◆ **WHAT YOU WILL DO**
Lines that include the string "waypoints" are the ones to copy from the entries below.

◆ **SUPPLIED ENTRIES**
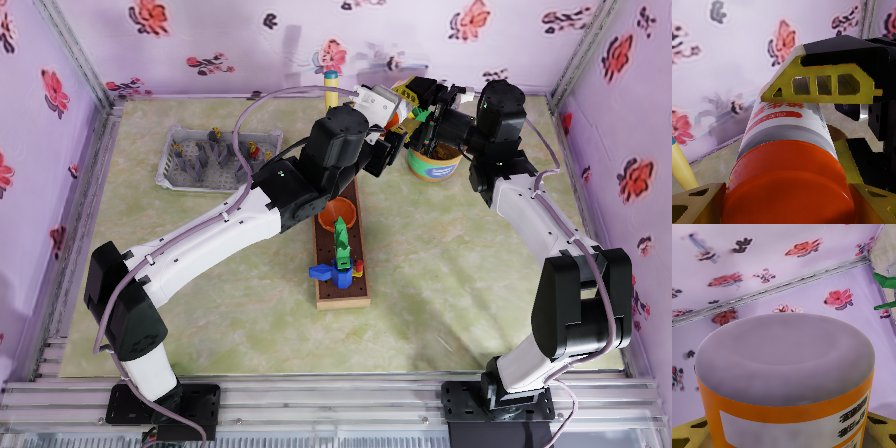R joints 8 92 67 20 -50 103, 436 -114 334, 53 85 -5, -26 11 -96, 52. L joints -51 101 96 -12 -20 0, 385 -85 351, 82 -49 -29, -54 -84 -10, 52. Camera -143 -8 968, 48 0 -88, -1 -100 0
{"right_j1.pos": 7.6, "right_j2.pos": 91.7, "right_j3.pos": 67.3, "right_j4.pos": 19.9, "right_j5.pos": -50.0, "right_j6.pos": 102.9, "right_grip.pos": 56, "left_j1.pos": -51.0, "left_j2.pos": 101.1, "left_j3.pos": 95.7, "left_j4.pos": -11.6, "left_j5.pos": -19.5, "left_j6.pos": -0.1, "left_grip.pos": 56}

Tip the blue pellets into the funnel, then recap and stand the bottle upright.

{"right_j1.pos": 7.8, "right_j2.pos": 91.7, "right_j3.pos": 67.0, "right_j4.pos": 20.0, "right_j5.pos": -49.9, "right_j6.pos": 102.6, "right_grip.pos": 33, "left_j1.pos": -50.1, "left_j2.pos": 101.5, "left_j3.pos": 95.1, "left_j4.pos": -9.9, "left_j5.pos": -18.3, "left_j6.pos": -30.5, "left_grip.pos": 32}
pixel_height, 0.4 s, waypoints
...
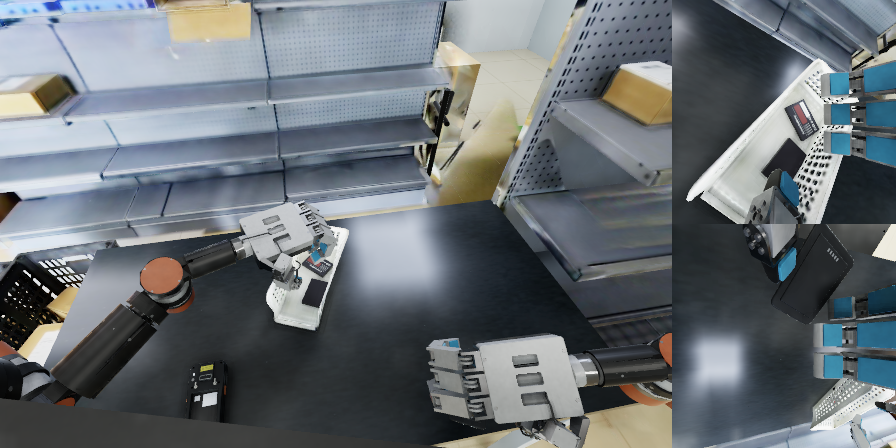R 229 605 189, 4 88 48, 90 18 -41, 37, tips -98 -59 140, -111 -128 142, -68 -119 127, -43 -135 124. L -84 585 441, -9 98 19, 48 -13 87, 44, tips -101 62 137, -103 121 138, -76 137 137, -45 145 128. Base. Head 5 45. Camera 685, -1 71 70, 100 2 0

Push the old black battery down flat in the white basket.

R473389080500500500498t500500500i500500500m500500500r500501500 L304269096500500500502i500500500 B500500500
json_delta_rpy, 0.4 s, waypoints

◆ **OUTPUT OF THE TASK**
pixel_height, 0.4 s, waypoints
json_delta_rpy, 0.4 s, waypoints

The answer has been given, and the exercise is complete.